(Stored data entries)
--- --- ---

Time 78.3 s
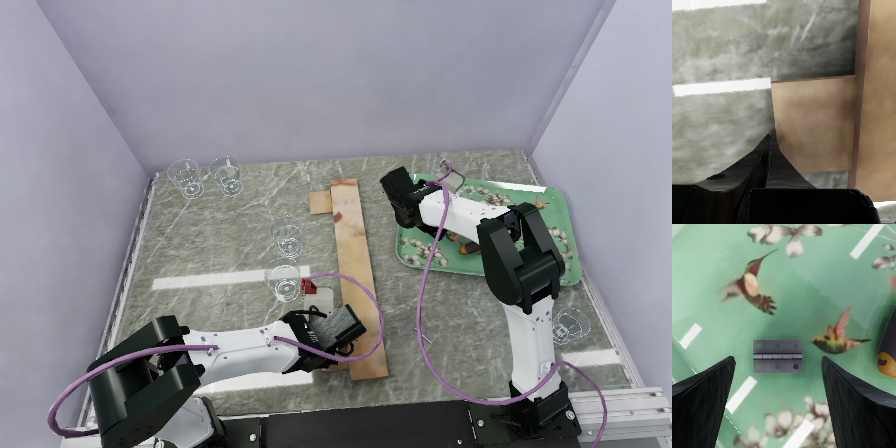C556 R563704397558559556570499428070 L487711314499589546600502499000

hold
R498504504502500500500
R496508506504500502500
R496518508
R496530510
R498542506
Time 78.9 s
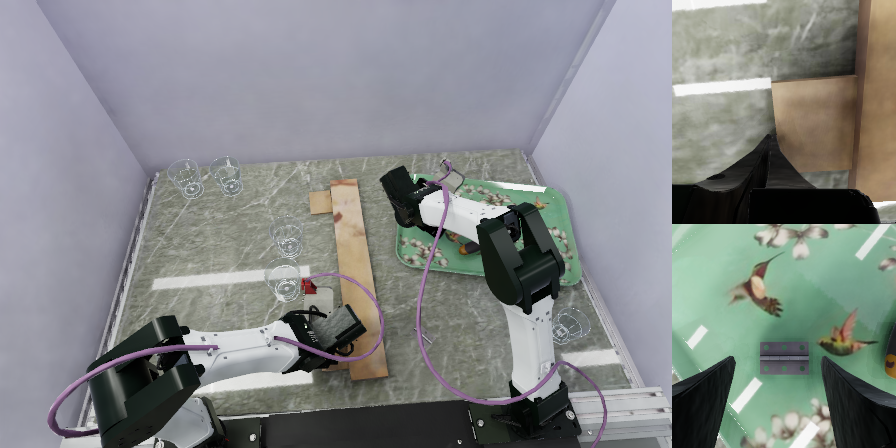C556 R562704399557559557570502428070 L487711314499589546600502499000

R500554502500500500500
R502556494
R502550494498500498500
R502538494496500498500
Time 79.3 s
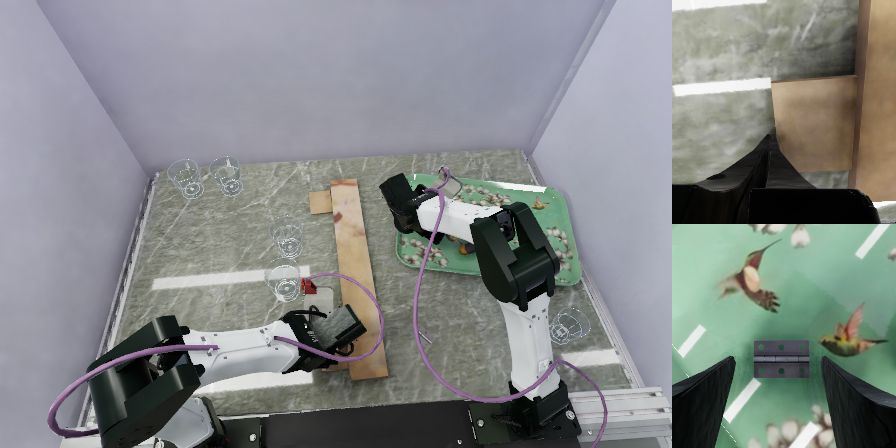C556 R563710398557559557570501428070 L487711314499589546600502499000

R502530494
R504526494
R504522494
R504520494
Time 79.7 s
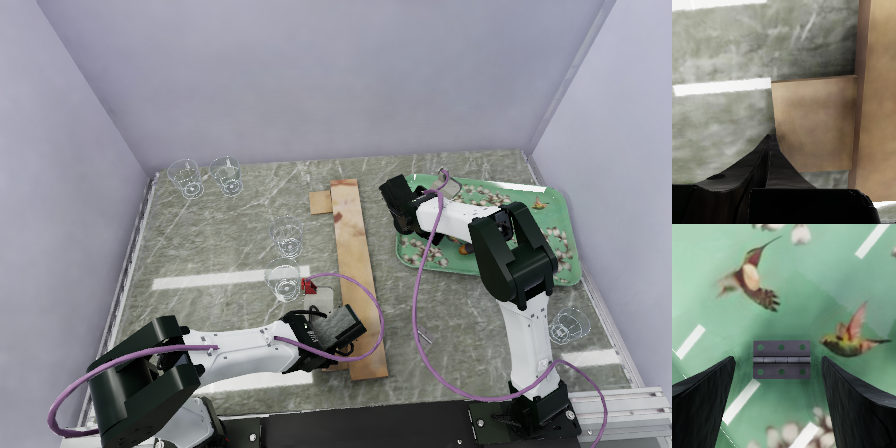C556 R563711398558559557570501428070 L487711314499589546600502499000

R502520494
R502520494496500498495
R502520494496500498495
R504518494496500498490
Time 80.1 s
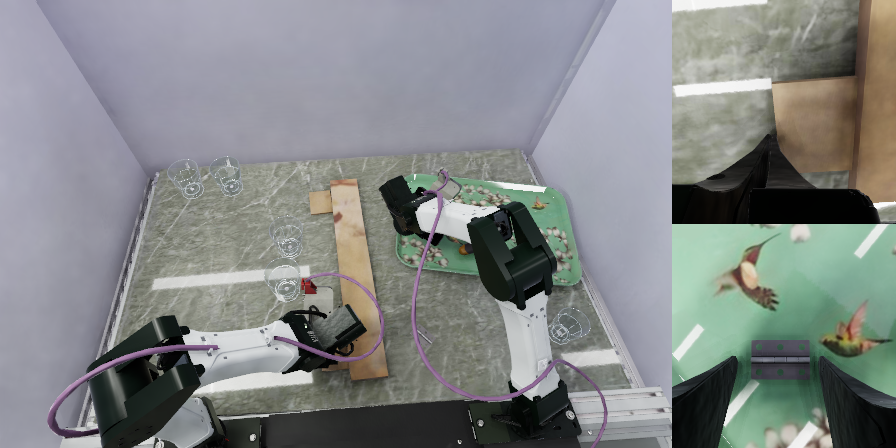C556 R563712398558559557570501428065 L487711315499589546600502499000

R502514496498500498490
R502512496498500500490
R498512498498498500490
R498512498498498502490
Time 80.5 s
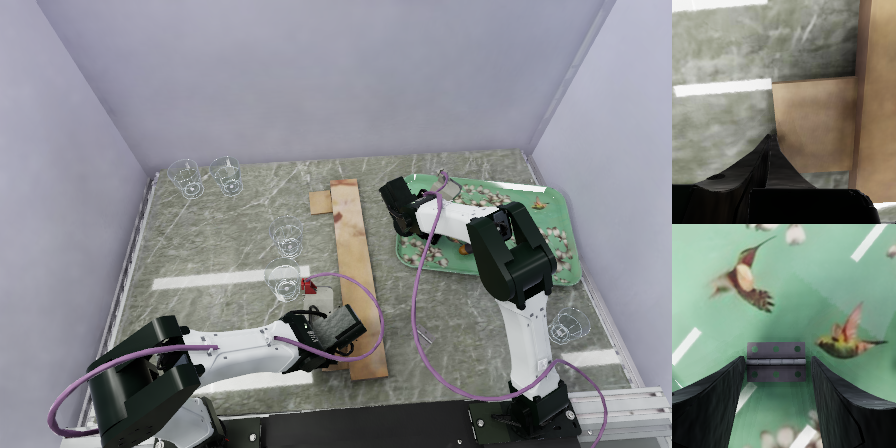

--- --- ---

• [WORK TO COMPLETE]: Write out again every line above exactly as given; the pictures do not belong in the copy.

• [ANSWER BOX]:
Time 78.3 s
C556 R563704397558559556570499428070 L487711314499589546600502499000

hold
R498504504502500500500
R496508506504500502500
R496518508
R496530510
R498542506
Time 78.9 s
C556 R562704399557559557570502428070 L487711314499589546600502499000

R500554502500500500500
R502556494
R502550494498500498500
R502538494496500498500
Time 79.3 s
C556 R563710398557559557570501428070 L487711314499589546600502499000

R502530494
R504526494
R504522494
R504520494
Time 79.7 s
C556 R563711398558559557570501428070 L487711314499589546600502499000

R502520494
R502520494496500498495
R502520494496500498495
R504518494496500498490
Time 80.1 s
C556 R563712398558559557570501428065 L487711315499589546600502499000

R502514496498500498490
R502512496498500500490
R498512498498498500490
R498512498498498502490
Time 80.5 s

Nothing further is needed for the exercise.